The Alaska Air National Guard battled bad weather, low visibility and difficult terrain to finally rescue rescued three hikers on Friday after they had spent five days stranded atop a glacier.

The hikers began their ascent on April 3, but bad weather stranded them prevented them from being picked up two days later, according to a news release from the Alaska National Guard. They moved into an ice cave to try to keep warm after high winds damaged their tent.

After the hikers texted a distress call to a friend, the Alaska Air National Guard dispatched aircraft from the 210th and 211th Rescue Squadrons and a team of Guardian Angels from the 212th Rescue Squadron from Joint Base Elmendorf-Richardson, Alaska, the news release says.

The Guardsmen tried several times on April 8 and 9 to get to the hikers, but bad weather, low cloud ceilings and darkness made it impossible to drop off the Guardian Angels, the news release says.

"They couldn't see the ground most times, flying in instrument conditions, surrounded by 13,000-foot peaks, attempting to drop supplies and reach the climbers who are stuck at 8,500 feet; this was a pretty complicated mission," Lt. Col. John Morse, of the Alaska Rescue Coordination Center, said in the news release.

When the rescuers were able to parachute drop food, fuel and other supplies, the hikers could not reach any of the supplies.

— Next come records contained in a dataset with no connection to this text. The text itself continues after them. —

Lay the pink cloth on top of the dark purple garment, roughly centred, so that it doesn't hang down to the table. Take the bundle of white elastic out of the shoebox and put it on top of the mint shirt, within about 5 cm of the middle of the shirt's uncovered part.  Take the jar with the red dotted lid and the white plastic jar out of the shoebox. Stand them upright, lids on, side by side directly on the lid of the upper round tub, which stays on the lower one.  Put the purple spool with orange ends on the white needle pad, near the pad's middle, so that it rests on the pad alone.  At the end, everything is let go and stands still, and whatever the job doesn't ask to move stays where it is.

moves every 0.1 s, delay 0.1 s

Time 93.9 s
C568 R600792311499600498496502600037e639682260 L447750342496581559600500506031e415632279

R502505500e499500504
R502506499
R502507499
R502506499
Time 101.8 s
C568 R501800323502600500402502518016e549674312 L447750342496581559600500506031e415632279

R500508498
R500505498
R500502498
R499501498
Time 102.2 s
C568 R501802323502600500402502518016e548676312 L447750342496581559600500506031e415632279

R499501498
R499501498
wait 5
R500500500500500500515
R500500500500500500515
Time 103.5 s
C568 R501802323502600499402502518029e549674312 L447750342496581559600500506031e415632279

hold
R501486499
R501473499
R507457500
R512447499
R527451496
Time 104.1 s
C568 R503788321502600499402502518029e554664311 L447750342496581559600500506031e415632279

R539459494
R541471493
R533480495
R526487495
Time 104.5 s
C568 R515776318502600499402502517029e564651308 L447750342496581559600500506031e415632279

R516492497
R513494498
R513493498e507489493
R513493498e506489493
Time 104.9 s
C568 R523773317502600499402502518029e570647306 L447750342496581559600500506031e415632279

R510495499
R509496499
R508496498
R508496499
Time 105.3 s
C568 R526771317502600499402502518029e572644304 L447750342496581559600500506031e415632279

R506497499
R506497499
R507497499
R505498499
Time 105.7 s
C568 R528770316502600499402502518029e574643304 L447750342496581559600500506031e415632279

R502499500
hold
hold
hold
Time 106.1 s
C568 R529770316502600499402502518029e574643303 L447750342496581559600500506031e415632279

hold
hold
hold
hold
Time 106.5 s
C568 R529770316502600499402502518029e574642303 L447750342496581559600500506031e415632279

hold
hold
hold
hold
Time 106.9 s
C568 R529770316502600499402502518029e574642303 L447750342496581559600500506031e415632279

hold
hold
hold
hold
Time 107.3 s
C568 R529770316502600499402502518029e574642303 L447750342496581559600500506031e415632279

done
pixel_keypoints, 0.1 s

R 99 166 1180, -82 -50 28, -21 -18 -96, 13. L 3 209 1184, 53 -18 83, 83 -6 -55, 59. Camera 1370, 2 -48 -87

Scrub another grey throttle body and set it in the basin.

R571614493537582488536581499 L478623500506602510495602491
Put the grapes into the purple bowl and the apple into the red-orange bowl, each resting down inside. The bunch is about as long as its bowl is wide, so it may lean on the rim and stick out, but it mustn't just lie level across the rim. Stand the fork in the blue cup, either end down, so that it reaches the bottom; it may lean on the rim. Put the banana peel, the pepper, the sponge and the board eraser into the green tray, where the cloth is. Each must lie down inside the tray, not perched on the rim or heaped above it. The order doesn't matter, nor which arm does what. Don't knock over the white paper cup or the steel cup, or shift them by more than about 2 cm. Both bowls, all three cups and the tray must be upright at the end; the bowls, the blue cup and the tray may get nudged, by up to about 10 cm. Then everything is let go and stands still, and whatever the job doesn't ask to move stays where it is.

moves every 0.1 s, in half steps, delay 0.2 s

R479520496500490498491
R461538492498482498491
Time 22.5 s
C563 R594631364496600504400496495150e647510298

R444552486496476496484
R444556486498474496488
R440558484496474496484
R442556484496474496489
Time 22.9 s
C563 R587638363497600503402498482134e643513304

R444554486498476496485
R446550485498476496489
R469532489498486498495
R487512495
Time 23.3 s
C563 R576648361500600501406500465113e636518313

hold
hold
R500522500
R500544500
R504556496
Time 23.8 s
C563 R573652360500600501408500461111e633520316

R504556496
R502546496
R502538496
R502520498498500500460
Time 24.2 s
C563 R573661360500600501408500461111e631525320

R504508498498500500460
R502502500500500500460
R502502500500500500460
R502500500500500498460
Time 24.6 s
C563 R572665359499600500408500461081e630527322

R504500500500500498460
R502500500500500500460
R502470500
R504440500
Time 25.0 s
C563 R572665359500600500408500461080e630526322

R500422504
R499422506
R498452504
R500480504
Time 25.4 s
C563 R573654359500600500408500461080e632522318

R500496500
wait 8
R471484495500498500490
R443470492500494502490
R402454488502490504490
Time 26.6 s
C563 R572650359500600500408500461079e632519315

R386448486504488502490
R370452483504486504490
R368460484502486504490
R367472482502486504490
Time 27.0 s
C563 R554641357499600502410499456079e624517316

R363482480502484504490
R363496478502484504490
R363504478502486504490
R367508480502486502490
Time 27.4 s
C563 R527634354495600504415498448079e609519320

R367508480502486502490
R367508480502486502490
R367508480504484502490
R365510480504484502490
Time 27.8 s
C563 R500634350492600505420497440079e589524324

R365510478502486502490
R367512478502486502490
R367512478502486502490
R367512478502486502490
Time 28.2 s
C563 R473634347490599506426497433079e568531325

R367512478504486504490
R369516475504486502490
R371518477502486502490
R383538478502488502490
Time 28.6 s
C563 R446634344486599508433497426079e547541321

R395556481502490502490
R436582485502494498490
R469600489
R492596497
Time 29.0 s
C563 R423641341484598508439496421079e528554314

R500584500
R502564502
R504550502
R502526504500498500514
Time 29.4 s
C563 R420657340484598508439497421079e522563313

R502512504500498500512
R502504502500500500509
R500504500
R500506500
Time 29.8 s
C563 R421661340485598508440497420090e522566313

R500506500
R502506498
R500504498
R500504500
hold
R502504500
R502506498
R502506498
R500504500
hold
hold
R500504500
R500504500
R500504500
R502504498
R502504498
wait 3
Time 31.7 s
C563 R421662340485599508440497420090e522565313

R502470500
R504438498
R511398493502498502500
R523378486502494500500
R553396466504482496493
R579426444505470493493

The weather improved on April 10, allowing the Guardian Angel Team to land on the glacier. The pararescue airmen found that the hikers were suffering from minor frostbite and then loaded them onto a helicopter so they could be flown to a hospital.

"The crews did an incredible job battling the weather, thinking of creative ways that we could get supplies to the climbers and persevering throughout the last four days," Morse said in the news release. "Everyone was leaning forward, doing everything they could to ensure the climbers were safely rescued."